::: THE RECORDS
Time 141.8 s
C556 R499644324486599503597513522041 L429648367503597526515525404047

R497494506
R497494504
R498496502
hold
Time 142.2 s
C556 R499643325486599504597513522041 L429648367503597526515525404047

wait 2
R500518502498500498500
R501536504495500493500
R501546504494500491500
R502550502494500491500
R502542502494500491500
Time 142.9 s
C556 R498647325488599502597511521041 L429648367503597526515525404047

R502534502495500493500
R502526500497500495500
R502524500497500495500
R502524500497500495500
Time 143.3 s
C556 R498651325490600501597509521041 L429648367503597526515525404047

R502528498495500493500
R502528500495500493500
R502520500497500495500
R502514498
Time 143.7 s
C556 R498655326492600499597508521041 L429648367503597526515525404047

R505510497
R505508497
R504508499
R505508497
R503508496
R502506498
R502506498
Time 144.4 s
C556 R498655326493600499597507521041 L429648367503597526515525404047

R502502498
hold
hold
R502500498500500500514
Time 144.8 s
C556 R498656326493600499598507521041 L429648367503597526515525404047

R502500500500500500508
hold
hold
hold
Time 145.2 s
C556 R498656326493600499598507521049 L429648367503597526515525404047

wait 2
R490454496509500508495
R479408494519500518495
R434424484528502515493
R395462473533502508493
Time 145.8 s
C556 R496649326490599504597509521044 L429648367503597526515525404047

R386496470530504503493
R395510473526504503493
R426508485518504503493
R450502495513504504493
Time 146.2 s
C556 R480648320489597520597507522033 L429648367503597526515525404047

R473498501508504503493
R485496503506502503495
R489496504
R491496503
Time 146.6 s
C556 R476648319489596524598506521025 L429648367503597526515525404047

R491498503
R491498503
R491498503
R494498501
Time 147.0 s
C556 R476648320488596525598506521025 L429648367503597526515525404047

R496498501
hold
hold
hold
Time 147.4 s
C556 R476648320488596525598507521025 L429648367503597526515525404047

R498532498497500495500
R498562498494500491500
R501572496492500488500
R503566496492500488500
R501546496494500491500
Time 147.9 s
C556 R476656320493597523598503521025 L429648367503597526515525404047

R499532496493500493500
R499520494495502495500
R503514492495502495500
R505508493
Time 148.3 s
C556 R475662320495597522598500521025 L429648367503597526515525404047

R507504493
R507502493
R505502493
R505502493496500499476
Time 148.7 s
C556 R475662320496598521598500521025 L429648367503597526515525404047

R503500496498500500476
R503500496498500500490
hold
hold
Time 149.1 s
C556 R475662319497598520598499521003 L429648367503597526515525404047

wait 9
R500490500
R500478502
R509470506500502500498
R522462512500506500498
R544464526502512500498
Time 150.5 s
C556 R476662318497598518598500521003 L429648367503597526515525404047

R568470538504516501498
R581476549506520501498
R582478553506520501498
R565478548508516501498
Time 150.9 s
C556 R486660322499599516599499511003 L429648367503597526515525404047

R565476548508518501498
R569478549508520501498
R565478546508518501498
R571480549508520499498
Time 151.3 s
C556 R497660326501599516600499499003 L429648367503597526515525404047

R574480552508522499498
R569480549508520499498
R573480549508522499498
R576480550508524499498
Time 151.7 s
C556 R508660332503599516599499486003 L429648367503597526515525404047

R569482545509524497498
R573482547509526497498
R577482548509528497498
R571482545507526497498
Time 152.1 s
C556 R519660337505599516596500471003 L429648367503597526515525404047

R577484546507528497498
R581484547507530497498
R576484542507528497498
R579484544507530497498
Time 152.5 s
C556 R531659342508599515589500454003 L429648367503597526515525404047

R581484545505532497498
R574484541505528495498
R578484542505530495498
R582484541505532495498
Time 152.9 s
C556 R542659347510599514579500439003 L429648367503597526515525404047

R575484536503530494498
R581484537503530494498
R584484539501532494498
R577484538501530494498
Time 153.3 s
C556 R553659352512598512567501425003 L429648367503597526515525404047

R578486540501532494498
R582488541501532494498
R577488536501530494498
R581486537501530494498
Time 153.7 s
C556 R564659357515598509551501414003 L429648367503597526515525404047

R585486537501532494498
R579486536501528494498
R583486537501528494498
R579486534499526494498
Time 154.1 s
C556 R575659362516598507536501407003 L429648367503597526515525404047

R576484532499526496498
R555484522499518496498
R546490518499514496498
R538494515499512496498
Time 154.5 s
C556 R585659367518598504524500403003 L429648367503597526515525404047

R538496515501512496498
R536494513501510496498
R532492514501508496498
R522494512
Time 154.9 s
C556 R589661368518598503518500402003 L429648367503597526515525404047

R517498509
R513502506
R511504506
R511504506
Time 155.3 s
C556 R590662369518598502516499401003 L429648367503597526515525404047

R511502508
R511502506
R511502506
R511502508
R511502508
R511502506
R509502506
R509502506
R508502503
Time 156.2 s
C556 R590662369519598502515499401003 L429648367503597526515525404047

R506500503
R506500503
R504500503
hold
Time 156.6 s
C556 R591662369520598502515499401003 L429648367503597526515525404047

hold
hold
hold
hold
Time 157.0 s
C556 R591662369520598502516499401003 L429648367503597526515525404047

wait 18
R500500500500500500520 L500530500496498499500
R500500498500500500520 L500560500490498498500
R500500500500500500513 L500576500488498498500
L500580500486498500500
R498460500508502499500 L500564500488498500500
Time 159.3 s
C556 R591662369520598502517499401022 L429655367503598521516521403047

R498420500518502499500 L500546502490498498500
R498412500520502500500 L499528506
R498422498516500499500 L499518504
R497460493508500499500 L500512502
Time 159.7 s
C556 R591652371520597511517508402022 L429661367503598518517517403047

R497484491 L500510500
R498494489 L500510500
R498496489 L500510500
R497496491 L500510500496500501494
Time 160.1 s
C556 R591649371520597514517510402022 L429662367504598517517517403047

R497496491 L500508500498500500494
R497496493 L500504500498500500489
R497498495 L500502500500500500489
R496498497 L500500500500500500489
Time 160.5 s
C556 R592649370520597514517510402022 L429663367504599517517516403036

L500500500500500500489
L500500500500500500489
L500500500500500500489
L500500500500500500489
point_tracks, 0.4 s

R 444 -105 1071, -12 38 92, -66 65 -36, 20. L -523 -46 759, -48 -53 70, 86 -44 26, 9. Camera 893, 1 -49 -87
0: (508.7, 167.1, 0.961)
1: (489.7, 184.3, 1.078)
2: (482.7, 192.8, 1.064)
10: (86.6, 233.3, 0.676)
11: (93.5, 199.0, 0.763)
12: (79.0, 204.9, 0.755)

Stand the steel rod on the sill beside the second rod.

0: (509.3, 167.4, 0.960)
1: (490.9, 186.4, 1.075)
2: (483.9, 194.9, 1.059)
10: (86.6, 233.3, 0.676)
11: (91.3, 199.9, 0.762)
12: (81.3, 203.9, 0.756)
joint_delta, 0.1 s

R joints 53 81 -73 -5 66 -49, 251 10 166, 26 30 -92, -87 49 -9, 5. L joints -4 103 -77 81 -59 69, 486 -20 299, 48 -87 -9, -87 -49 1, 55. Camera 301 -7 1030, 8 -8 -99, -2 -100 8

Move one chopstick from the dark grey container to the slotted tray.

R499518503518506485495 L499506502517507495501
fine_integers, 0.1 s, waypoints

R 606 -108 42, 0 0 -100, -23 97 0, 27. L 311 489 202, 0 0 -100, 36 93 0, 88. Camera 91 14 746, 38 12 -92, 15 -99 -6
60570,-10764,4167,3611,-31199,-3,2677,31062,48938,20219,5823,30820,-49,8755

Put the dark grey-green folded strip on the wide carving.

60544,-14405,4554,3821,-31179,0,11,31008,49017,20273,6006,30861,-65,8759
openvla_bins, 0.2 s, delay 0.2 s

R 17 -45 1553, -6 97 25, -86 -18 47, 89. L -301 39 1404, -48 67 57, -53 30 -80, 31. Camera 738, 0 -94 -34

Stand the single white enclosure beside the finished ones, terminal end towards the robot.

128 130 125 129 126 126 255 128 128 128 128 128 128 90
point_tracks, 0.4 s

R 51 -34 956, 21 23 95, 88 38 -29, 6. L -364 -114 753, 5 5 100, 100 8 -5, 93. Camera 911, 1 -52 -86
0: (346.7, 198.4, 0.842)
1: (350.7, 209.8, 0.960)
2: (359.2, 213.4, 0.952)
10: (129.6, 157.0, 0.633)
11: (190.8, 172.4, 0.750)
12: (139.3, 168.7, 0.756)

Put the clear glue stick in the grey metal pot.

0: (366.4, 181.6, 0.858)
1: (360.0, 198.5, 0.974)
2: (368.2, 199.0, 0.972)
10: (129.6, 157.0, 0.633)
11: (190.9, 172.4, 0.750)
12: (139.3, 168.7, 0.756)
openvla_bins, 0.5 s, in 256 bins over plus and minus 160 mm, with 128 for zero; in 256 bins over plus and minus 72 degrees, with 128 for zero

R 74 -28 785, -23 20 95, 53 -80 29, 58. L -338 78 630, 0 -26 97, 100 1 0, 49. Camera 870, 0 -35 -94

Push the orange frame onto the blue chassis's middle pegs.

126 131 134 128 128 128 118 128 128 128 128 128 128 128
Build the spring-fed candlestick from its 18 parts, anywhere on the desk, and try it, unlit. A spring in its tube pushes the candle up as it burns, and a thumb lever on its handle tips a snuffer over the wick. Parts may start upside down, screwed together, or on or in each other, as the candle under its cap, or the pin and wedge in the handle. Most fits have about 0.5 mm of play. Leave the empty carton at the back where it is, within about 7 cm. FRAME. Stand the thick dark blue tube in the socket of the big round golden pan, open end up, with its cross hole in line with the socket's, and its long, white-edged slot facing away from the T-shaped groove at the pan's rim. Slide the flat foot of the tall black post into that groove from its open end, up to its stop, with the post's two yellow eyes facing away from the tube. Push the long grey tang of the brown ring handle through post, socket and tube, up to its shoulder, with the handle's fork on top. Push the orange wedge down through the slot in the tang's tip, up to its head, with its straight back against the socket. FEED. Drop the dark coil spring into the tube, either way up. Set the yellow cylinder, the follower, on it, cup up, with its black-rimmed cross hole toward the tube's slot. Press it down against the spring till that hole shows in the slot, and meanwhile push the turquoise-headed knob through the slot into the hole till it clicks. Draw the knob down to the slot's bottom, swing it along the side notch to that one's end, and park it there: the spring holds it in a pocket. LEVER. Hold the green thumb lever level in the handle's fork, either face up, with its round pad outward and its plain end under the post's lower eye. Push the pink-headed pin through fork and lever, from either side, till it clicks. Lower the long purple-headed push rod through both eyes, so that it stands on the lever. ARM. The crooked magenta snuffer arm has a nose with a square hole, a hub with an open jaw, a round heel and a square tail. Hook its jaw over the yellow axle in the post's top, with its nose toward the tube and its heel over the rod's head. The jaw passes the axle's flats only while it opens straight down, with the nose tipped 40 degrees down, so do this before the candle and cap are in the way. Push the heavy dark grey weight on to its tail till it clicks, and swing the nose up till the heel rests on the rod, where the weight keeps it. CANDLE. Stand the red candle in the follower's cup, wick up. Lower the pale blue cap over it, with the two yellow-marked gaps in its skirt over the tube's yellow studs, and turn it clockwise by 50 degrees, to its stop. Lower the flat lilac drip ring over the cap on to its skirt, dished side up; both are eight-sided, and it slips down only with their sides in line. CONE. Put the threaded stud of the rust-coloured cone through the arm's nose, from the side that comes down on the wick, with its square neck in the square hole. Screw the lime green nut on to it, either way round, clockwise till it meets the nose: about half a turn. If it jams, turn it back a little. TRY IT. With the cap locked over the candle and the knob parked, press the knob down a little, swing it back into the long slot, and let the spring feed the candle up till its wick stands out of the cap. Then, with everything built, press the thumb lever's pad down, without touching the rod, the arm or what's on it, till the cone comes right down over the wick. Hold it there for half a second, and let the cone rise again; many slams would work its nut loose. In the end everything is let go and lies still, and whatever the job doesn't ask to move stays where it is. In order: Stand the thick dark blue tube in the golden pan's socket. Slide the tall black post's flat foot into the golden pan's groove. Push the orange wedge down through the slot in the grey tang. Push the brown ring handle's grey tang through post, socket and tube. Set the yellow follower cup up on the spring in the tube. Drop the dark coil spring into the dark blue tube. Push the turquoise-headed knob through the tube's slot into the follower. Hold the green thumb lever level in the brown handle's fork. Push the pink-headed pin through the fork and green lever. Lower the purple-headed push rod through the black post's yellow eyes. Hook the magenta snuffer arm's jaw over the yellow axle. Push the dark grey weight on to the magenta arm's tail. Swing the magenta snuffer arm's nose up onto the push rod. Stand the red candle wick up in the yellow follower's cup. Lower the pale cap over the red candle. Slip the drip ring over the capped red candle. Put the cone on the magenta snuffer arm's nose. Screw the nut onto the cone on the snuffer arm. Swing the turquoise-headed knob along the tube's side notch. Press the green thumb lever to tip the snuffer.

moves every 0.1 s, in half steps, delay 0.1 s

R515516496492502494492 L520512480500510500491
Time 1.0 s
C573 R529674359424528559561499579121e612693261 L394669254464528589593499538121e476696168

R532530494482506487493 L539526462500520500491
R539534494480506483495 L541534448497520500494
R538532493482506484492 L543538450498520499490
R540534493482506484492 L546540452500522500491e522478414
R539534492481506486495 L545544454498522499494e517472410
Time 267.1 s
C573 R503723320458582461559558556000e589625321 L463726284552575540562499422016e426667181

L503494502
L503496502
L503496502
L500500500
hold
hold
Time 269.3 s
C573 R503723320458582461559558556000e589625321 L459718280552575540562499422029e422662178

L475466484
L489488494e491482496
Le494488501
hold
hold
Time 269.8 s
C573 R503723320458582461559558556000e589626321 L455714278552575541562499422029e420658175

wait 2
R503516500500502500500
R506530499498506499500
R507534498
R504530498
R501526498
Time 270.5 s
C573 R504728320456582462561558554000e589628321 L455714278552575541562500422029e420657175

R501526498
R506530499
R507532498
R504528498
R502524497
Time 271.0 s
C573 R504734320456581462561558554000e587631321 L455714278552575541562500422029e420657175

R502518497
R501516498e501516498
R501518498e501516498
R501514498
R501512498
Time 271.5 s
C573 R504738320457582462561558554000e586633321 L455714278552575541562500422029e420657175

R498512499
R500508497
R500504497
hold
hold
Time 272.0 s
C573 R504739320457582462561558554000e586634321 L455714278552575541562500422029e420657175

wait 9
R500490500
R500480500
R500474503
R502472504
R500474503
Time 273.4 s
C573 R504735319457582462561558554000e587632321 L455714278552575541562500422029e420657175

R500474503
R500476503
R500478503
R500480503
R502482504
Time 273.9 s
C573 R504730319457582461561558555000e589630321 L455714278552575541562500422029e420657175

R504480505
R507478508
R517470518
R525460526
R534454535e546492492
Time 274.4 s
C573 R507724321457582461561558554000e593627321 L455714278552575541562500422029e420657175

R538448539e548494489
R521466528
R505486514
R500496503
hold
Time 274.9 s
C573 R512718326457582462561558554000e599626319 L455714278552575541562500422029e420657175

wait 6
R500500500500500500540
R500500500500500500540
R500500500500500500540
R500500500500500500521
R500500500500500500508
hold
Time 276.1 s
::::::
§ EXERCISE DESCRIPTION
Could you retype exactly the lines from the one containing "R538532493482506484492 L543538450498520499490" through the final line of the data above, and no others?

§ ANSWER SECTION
R538532493482506484492 L543538450498520499490
R540534493482506484492 L546540452500522500491e522478414
R539534492481506486495 L545544454498522499494e517472410
Time 267.1 s
C573 R503723320458582461559558556000e589625321 L463726284552575540562499422016e426667181

L503494502
L503496502
L503496502
L500500500
hold
hold
Time 269.3 s
C573 R503723320458582461559558556000e589625321 L459718280552575540562499422029e422662178

L475466484
L489488494e491482496
Le494488501
hold
hold
Time 269.8 s
C573 R503723320458582461559558556000e589626321 L455714278552575541562499422029e420658175

wait 2
R503516500500502500500
R506530499498506499500
R507534498
R504530498
R501526498
Time 270.5 s
C573 R504728320456582462561558554000e589628321 L455714278552575541562500422029e420657175

R501526498
R506530499
R507532498
R504528498
R502524497
Time 271.0 s
C573 R504734320456581462561558554000e587631321 L455714278552575541562500422029e420657175

R502518497
R501516498e501516498
R501518498e501516498
R501514498
R501512498
Time 271.5 s
C573 R504738320457582462561558554000e586633321 L455714278552575541562500422029e420657175

R498512499
R500508497
R500504497
hold
hold
Time 272.0 s
C573 R504739320457582462561558554000e586634321 L455714278552575541562500422029e420657175

wait 9
R500490500
R500480500
R500474503
R502472504
R500474503
Time 273.4 s
C573 R504735319457582462561558554000e587632321 L455714278552575541562500422029e420657175

R500474503
R500476503
R500478503
R500480503
R502482504
Time 273.9 s
C573 R504730319457582461561558555000e589630321 L455714278552575541562500422029e420657175

R504480505
R507478508
R517470518
R525460526
R534454535e546492492
Time 274.4 s
C573 R507724321457582461561558554000e593627321 L455714278552575541562500422029e420657175

R538448539e548494489
R521466528
R505486514
R500496503
hold
Time 274.9 s
C573 R512718326457582462561558554000e599626319 L455714278552575541562500422029e420657175

wait 6
R500500500500500500540
R500500500500500500540
R500500500500500500540
R500500500500500500521
R500500500500500500508
hold
Time 276.1 s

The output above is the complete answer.